The following lemma covers case 4.

Lemma 2.4. i) If $l\equiv 1\left(\mathrm{mod}3\right),M\left(3k+1,2l+1\right)=3$ if k even,

$M\left(3k+1,2l+1\right)=0$ if k odd.

ii) If $l\equiv 2\left(\mathrm{mod}3\right),M\left(3k+1,2l+1\right)=2$ .

iii) If $l\equiv 0\left(\mathrm{mod}3\right),M\left(3k+1,2l+1\right)=4$ for $k=1$ , and

$M\left(3k+1;2l+1\right)=1$ for $k\ge 2$ .

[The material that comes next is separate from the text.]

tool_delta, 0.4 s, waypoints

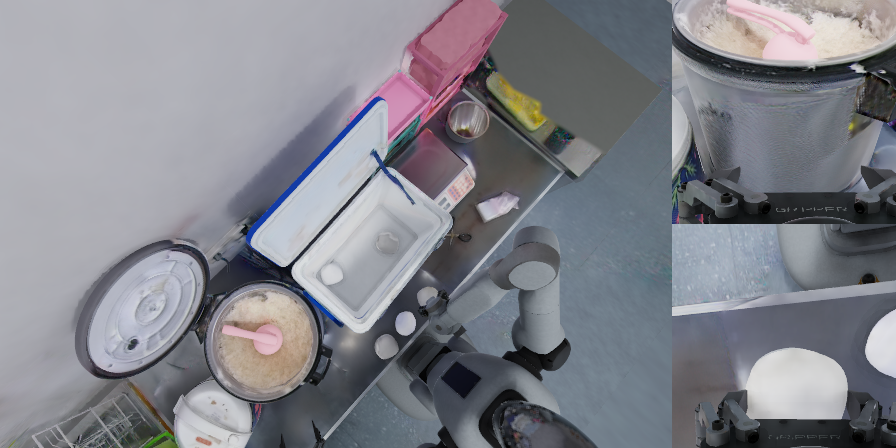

Proof. As $2l+1$ is divisible by 3, first part of (i) follows from Lemma 2.2, and the second part from Lemma 2.1. For (ii), tilings are shown in Figure 4(a),

Figure 3. Lemma 2.3.

Figure 4. Lemma 2.4.

and Figure 4(b), depending on whether k is odd/even. For (iii), tilings for $k\ge 2$ depend on whether k is odd/even, as shown in Figure 4(c) and Figure 4(d). In (a), Region I is of the size $4×3a$ , Region II is of the size $3×2$ and Region III is of the size $6a×\left(2l+1\right)$ . In (b), Region I-IV are either of the size $2×3$ or $3×2$ , and they form a rectangle of size $5×5$ with the center cell being taken out. Region V is of the size $2×3$ , Region VI is of the size $6a×5$ and Region VII is of the size $\left(7+2a\right)×6b$ . In (c), Region I-VIII are either of the size $3a×2b$ or of the size $2a×3b$ and form a $10×7$ rectangle, Region IX is of size $6a×7$ and Region X is of size $\left(10+6a\right)×6b$ . In (d), Region I-III are either of the size $3×4$ or $4×3$ , Region IV is of size $6a×7$ and Region V is of size $\left(7+6a\right)×6b$ .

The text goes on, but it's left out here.